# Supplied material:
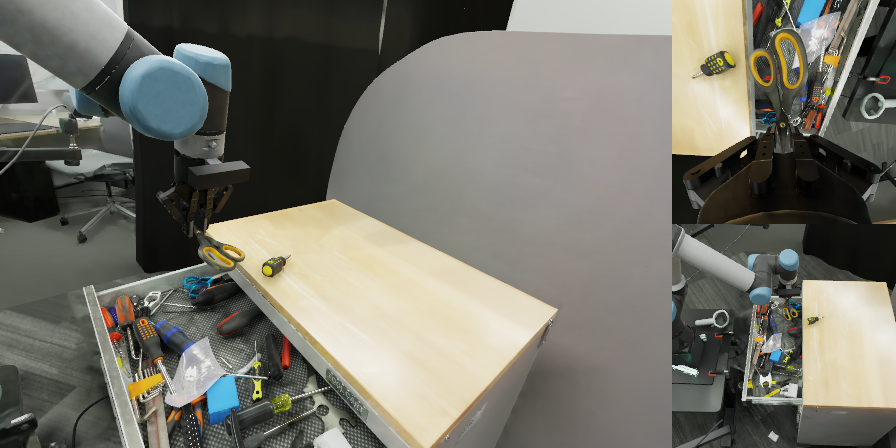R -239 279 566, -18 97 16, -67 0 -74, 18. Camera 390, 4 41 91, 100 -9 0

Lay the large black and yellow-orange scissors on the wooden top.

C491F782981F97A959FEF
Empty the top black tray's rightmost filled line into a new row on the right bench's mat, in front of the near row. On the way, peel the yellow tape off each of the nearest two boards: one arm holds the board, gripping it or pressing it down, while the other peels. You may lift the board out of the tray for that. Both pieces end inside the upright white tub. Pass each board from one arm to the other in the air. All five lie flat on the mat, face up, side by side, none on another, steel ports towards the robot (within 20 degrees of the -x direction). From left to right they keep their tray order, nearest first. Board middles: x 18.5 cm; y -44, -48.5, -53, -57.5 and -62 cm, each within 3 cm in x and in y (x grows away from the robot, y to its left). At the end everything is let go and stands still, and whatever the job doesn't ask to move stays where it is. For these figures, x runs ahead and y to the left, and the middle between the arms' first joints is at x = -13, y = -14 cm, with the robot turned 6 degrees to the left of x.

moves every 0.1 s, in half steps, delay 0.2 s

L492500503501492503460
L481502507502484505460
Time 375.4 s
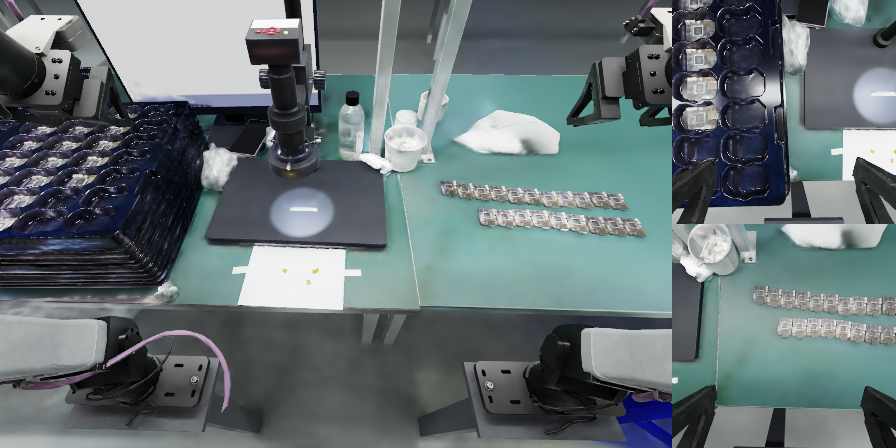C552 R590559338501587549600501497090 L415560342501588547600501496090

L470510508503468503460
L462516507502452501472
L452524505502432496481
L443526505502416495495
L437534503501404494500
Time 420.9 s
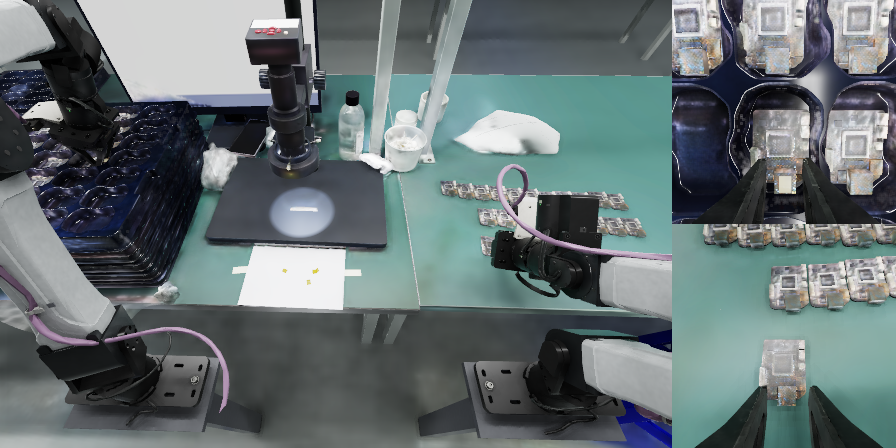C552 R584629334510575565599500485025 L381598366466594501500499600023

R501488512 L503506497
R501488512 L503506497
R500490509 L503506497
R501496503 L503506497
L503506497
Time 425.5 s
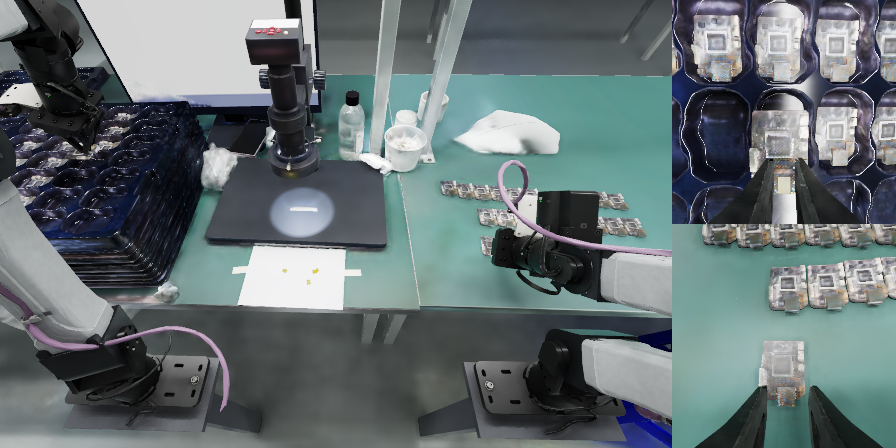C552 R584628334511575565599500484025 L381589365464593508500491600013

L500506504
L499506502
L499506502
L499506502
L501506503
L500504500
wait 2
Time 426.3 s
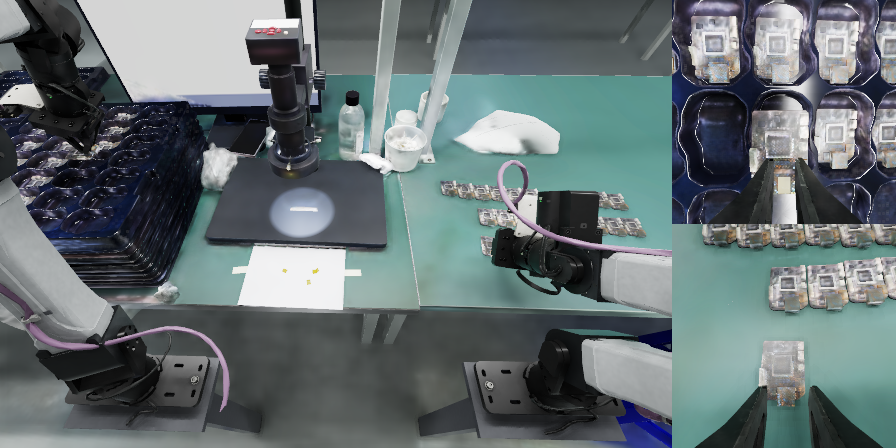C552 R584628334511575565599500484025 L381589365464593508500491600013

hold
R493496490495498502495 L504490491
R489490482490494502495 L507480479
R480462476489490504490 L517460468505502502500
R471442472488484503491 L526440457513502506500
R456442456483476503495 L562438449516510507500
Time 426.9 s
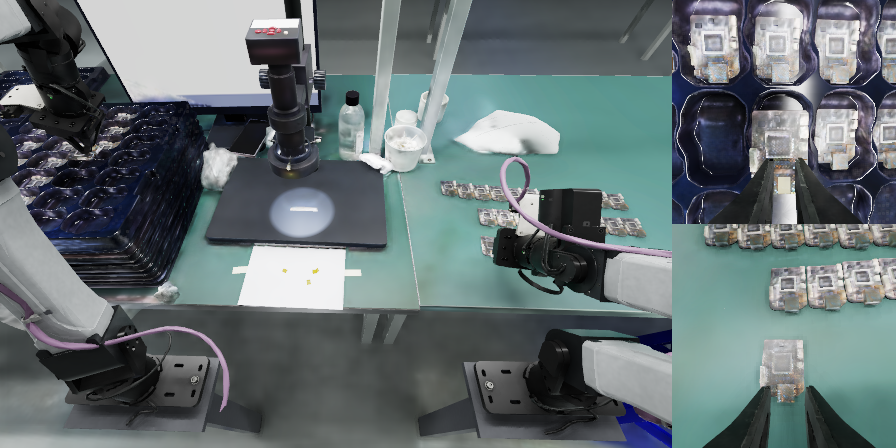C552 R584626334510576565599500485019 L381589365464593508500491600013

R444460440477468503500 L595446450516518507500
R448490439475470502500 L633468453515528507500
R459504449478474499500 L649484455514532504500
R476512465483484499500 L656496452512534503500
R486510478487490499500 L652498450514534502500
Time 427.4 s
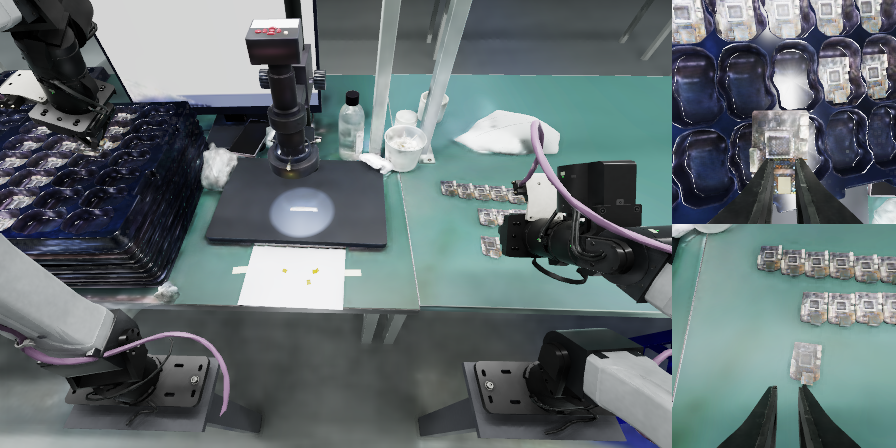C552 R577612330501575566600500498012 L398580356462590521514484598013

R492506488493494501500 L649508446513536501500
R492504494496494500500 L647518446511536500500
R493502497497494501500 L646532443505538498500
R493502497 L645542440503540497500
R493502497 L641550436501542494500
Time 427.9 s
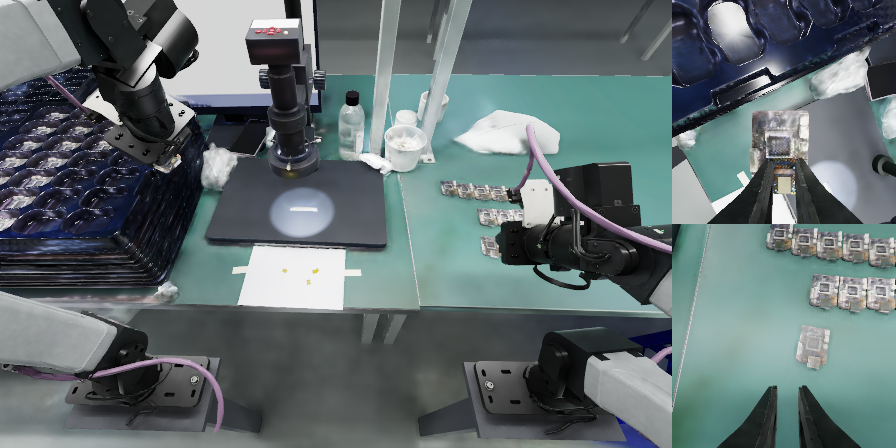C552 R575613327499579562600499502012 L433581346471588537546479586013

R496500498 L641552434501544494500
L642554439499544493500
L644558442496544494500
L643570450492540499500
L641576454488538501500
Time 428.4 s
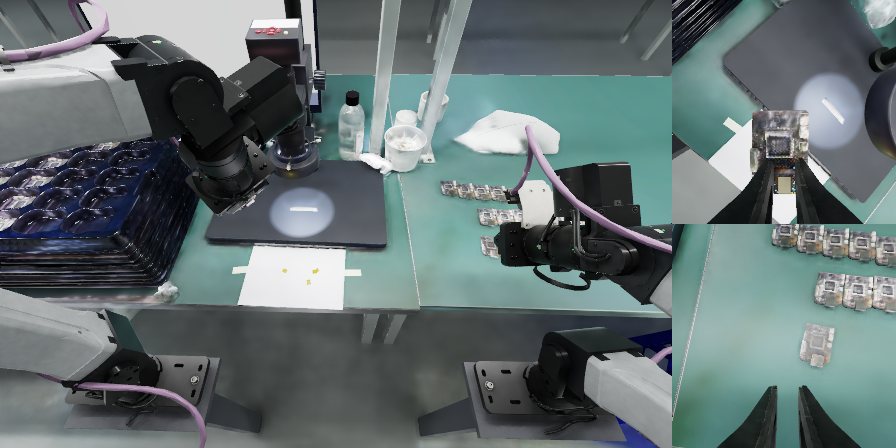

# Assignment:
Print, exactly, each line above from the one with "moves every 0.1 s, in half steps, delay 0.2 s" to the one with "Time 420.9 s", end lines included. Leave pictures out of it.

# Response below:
moves every 0.1 s, in half steps, delay 0.2 s

L492500503501492503460
L481502507502484505460
Time 375.4 s
C552 R590559338501587549600501497090 L415560342501588547600501496090

L470510508503468503460
L462516507502452501472
L452524505502432496481
L443526505502416495495
L437534503501404494500
Time 420.9 s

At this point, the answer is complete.